This notebook assumes you have completed Part 5 (05-matplotlib.ipynb) and Part 6 (06-lets-plot.ipynb). Parts 5 and 6 taught you how to make a chart at all. This part is about taste: which chart to make, what to leave out of it, and how to brand it once it is ready to show someone other than yourself, using this project’s own ark.plot module.
NoteTopics covered
Topic
Why it matters
Chart selection
The question decides the chart, not the data type
Data-ink ratio
Every pixel that is not data is a tax on the reader’s attention
Common chart lies
The same data, drawn to mislead instead of inform
Tables vs. charts
Exact lookup wants a table; pattern recognition wants a chart
House style
Replacing per-chart styling with one reusable theme
Callout markers used throughout this notebook are explained on the book cover page.
NoteLearning Objectives
By the end of Part 7 you will be able to:
#
Skill
Covered in
1
Choose a chart type based on the question, not habit
Sec. 1
2
Recognise and avoid the most common ways charts mislead
Sec. 2
3
Decide when a table communicates better than a chart
Sec. 3
4
Apply ark.plot’s house theme to matplotlib and lets-plot charts
Sec. 4
5
Identify preattentive attributes and use them deliberately
Sec. 5
6
Add annotations that carry the chart’s narrative
Sec. 6
7
Explain why summary statistics alone are never sufficient (Datasaurus)
Sec. 7
8
Produce one polished, captioned chart from a messy dataset
Capstone
1. Picking the Right Chart, and Cutting What Does Not Help
The most common visualisation mistake is not a styling problem, it is a selection problem: building a chart type out of habit instead of asking what question it needs to answer.

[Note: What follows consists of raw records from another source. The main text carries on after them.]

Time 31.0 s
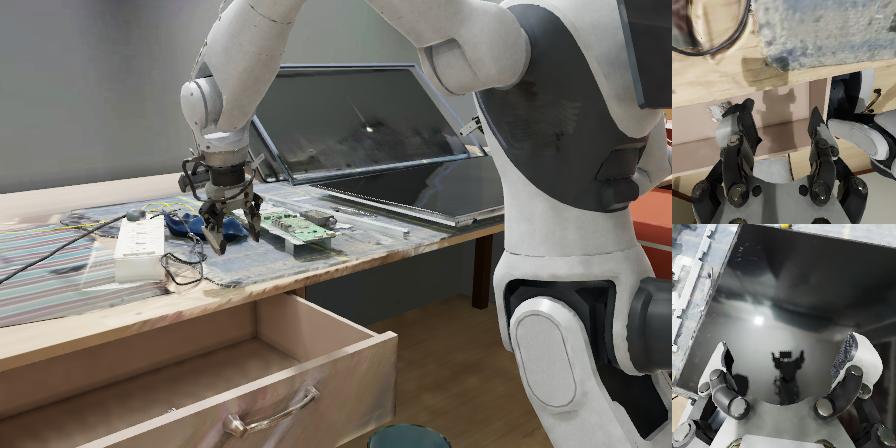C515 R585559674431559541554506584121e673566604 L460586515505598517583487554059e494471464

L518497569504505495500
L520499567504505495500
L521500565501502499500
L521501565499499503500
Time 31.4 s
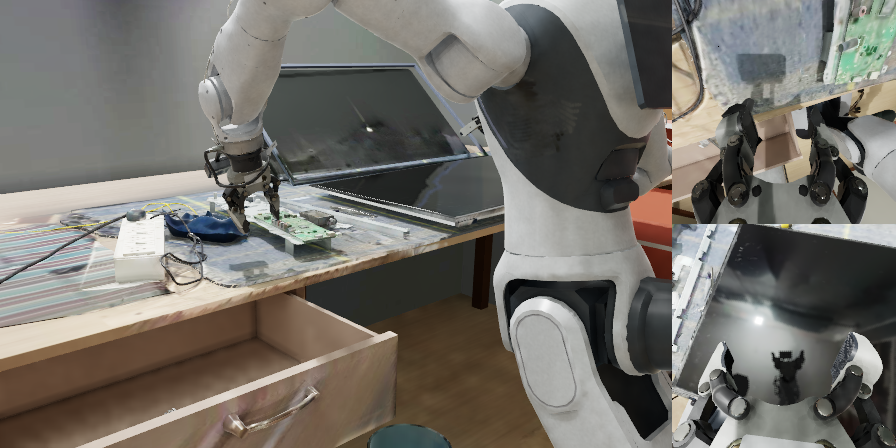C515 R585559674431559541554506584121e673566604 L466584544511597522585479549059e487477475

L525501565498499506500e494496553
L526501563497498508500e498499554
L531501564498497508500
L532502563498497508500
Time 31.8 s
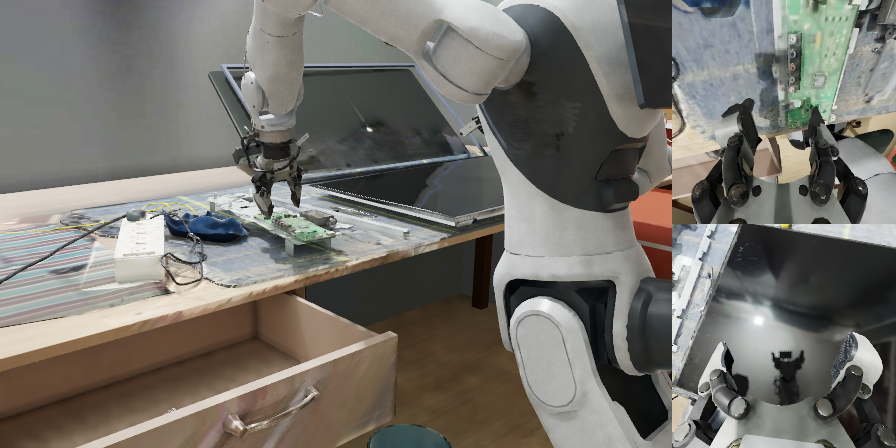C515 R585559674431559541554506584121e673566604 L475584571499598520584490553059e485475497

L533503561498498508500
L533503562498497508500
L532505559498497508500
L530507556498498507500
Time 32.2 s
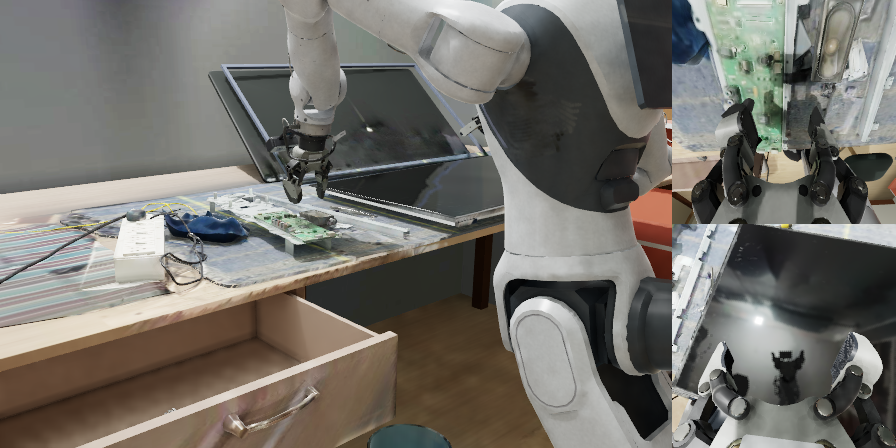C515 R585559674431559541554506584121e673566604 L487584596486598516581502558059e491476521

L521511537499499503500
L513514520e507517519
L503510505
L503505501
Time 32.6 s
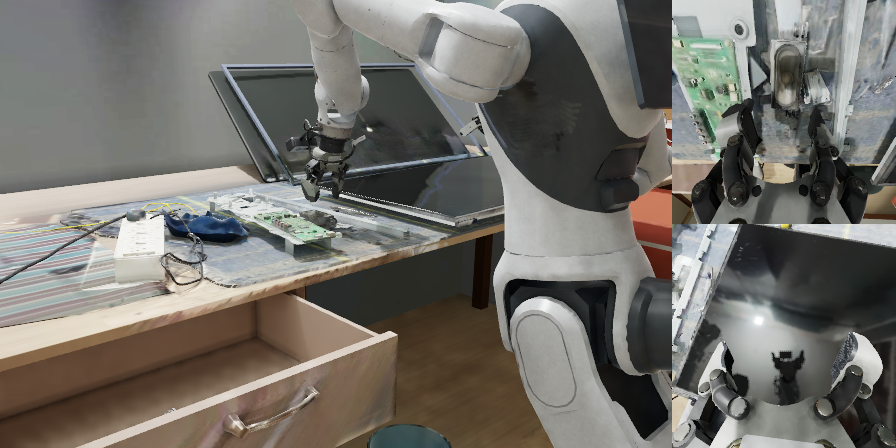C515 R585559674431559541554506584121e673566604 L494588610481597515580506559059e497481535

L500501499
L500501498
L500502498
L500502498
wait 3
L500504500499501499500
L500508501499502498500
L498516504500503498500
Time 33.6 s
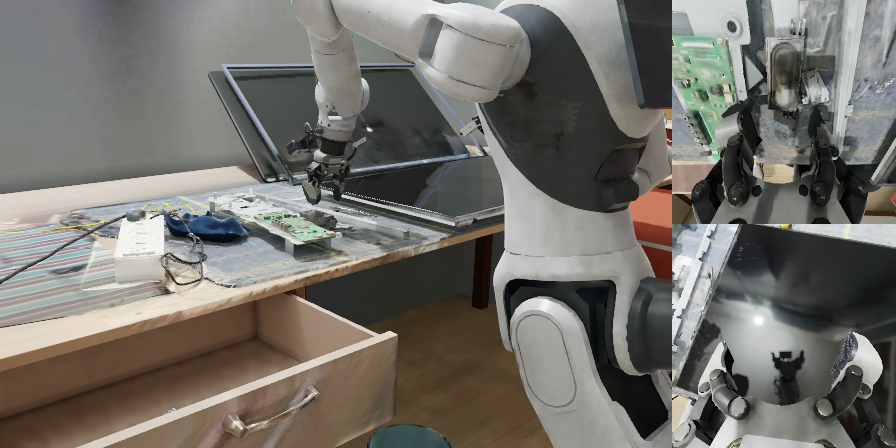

A pie chart cannot answer “which course improved the most,” because comparing angles is something people are measurably worse at than comparing positions along a shared axis. That is not opinion, it is the finding of a well-known study by Cleveland and McGill (1984) ranking how accurately people read different visual encodings: position along a common scale first, then length, then angle, then area, with colour saturation last.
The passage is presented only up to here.